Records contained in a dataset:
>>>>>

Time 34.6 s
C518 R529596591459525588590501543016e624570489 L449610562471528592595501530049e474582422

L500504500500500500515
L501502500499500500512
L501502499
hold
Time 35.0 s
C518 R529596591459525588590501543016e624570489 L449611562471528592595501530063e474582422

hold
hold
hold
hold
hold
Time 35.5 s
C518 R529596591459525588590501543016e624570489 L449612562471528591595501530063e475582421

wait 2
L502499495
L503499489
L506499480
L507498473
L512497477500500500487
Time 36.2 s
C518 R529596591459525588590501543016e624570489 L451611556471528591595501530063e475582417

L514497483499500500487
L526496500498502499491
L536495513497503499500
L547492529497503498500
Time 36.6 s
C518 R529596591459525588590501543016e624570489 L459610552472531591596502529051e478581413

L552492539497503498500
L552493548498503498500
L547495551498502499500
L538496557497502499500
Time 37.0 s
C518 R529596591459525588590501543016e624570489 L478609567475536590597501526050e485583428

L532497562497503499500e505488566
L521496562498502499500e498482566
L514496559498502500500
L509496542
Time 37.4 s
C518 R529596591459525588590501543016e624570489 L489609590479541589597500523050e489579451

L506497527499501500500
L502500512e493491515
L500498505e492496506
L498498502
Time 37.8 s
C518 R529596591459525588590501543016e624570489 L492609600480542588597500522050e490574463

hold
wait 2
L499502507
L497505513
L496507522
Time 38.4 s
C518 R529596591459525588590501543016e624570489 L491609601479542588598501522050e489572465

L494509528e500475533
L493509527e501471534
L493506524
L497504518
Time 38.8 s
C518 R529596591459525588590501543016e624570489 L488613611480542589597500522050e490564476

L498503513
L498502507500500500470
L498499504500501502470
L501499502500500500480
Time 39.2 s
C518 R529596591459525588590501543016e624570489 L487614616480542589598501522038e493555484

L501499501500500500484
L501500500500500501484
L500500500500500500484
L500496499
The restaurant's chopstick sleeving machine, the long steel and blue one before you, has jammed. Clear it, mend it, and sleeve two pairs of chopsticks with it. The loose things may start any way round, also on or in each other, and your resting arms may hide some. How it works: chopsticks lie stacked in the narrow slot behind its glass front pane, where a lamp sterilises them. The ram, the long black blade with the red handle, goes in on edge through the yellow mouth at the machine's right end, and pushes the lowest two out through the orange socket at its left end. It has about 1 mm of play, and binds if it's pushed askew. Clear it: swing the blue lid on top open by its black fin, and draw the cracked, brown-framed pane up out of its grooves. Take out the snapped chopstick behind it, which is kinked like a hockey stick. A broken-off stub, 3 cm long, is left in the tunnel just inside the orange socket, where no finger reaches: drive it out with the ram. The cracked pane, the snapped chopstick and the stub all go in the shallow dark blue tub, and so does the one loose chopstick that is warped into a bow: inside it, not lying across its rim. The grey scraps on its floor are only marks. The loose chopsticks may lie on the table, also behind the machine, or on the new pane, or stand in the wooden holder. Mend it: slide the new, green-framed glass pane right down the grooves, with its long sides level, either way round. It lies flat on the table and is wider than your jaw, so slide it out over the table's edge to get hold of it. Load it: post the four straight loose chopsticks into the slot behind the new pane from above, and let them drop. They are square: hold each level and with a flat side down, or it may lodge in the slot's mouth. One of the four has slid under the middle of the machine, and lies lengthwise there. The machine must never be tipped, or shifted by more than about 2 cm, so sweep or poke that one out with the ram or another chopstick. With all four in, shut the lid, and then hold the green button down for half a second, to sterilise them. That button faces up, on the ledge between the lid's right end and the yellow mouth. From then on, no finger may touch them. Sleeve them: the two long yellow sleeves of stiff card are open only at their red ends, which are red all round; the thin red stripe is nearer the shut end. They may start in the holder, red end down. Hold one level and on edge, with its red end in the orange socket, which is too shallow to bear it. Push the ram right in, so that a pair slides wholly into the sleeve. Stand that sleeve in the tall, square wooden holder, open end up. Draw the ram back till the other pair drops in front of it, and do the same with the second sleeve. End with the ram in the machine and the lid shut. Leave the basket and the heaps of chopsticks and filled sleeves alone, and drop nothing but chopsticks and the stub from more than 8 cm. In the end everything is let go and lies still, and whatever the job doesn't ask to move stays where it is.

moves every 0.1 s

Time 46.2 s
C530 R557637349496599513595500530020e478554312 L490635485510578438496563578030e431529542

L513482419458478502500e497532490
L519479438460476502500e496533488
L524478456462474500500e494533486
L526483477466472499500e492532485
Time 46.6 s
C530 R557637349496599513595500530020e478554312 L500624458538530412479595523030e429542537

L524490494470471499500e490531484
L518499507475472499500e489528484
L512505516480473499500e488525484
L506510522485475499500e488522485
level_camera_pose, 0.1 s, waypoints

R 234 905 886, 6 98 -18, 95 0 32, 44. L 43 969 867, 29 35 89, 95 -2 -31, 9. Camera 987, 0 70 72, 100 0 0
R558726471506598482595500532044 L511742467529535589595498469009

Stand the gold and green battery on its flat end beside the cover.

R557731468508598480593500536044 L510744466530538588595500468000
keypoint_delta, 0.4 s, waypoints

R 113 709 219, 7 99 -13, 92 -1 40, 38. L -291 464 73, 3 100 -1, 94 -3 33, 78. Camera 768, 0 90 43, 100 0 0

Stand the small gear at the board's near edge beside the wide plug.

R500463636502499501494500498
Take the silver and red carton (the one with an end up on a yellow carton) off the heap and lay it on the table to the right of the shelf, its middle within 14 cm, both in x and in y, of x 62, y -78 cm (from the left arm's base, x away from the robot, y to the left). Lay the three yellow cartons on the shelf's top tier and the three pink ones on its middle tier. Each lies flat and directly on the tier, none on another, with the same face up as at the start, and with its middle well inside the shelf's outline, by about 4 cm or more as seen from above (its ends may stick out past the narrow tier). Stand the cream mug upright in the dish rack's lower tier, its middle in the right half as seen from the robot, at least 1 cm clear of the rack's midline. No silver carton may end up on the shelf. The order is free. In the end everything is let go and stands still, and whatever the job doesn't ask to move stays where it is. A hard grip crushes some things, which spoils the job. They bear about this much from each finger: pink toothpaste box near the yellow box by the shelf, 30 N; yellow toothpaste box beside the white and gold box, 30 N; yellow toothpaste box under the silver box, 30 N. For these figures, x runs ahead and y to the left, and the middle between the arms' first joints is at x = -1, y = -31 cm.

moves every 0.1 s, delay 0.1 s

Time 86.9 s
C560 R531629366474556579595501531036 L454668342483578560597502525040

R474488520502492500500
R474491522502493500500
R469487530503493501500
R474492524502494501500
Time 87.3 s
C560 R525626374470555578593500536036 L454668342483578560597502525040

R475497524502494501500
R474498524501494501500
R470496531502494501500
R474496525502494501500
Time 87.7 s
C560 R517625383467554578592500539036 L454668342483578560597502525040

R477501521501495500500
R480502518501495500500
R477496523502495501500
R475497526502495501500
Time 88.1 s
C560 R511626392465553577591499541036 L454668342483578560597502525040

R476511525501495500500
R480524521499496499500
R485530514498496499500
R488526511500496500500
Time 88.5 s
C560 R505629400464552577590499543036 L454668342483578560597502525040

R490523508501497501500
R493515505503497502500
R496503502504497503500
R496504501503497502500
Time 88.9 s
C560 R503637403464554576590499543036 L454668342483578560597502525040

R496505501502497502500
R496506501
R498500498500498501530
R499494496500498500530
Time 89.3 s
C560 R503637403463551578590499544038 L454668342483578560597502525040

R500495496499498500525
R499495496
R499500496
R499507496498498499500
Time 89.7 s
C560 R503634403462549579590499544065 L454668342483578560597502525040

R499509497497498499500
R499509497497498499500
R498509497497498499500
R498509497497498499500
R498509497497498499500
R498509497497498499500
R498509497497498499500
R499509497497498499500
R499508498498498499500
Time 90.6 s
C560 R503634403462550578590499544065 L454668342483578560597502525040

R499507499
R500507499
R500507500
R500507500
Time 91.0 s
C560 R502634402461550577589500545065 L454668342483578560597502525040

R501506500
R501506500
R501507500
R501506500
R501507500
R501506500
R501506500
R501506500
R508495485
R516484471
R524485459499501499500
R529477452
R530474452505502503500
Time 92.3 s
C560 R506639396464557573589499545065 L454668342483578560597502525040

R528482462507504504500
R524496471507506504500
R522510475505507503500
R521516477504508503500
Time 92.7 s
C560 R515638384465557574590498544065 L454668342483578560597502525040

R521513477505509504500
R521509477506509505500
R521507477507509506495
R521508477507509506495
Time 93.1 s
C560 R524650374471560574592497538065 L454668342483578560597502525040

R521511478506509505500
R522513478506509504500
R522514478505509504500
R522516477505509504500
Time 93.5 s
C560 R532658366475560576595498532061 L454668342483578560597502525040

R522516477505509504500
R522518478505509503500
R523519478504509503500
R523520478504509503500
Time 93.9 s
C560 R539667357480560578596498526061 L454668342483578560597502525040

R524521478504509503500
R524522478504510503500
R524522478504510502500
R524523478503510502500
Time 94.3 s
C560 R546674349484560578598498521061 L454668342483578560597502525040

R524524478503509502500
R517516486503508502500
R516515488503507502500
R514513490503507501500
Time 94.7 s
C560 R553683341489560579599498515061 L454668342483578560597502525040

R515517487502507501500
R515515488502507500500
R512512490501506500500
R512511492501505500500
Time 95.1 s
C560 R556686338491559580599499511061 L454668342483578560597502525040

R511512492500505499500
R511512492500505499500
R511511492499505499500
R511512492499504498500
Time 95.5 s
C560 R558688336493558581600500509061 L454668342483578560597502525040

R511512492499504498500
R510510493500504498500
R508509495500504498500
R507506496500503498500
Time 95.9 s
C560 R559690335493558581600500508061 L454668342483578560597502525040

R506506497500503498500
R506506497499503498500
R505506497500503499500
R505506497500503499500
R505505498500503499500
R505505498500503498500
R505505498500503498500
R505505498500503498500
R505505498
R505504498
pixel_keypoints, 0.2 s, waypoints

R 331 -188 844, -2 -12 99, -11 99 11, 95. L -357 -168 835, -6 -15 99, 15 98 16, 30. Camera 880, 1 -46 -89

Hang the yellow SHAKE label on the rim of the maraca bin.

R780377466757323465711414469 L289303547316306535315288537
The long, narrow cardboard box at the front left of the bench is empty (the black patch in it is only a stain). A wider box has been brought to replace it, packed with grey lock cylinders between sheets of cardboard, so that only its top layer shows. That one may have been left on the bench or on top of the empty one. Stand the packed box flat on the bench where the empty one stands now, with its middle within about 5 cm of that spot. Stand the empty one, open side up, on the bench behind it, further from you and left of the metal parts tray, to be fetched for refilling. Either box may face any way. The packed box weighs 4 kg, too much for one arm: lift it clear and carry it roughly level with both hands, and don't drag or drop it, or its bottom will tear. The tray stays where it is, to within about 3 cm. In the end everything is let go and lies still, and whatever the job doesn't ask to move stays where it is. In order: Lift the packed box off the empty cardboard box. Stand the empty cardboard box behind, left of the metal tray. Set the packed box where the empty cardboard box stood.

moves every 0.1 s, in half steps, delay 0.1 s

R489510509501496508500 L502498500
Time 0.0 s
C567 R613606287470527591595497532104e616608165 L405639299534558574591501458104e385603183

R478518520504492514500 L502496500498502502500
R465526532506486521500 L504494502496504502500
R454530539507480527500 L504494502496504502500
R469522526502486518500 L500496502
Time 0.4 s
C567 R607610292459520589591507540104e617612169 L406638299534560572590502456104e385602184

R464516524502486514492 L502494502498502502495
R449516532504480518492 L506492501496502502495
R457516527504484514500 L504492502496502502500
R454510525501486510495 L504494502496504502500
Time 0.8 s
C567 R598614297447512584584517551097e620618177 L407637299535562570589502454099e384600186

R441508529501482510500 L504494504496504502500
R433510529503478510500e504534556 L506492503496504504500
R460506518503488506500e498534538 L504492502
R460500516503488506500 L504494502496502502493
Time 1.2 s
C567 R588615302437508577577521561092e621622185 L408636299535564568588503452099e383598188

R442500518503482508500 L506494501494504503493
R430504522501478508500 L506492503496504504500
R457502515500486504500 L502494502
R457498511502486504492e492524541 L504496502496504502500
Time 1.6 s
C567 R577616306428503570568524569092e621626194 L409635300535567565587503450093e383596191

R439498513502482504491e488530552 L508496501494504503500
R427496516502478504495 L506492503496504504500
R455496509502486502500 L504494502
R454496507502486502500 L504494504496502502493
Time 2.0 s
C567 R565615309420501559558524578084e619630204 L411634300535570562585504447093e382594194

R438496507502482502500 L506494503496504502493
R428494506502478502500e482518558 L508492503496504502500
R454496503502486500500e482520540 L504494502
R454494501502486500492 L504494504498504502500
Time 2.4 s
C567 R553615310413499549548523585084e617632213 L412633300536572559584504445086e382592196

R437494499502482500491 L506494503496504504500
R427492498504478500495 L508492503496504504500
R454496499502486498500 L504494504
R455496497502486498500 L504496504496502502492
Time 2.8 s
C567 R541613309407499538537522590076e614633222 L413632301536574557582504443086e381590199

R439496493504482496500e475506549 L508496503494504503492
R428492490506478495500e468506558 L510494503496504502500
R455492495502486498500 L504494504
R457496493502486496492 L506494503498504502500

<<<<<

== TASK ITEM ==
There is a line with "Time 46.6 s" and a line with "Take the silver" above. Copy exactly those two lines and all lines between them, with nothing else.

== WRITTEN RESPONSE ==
Time 46.6 s
C530 R557637349496599513595500530020e478554312 L500624458538530412479595523030e429542537

L524490494470471499500e490531484
L518499507475472499500e489528484
L512505516480473499500e488525484
L506510522485475499500e488522485
level_camera_pose, 0.1 s, waypoints

R 234 905 886, 6 98 -18, 95 0 32, 44. L 43 969 867, 29 35 89, 95 -2 -31, 9. Camera 987, 0 70 72, 100 0 0
R558726471506598482595500532044 L511742467529535589595498469009

Stand the gold and green battery on its flat end beside the cover.

R557731468508598480593500536044 L510744466530538588595500468000
keypoint_delta, 0.4 s, waypoints

R 113 709 219, 7 99 -13, 92 -1 40, 38. L -291 464 73, 3 100 -1, 94 -3 33, 78. Camera 768, 0 90 43, 100 0 0

Stand the small gear at the board's near edge beside the wide plug.

R500463636502499501494500498
Take the silver and red carton (the one with an end up on a yellow carton) off the heap and lay it on the table to the right of the shelf, its middle within 14 cm, both in x and in y, of x 62, y -78 cm (from the left arm's base, x away from the robot, y to the left). Lay the three yellow cartons on the shelf's top tier and the three pink ones on its middle tier. Each lies flat and directly on the tier, none on another, with the same face up as at the start, and with its middle well inside the shelf's outline, by about 4 cm or more as seen from above (its ends may stick out past the narrow tier). Stand the cream mug upright in the dish rack's lower tier, its middle in the right half as seen from the robot, at least 1 cm clear of the rack's midline. No silver carton may end up on the shelf. The order is free. In the end everything is let go and stands still, and whatever the job doesn't ask to move stays where it is. A hard grip crushes some things, which spoils the job. They bear about this much from each finger: pink toothpaste box near the yellow box by the shelf, 30 N; yellow toothpaste box beside the white and gold box, 30 N; yellow toothpaste box under the silver box, 30 N. For these figures, x runs ahead and y to the left, and the middle between the arms' first joints is at x = -1, y = -31 cm.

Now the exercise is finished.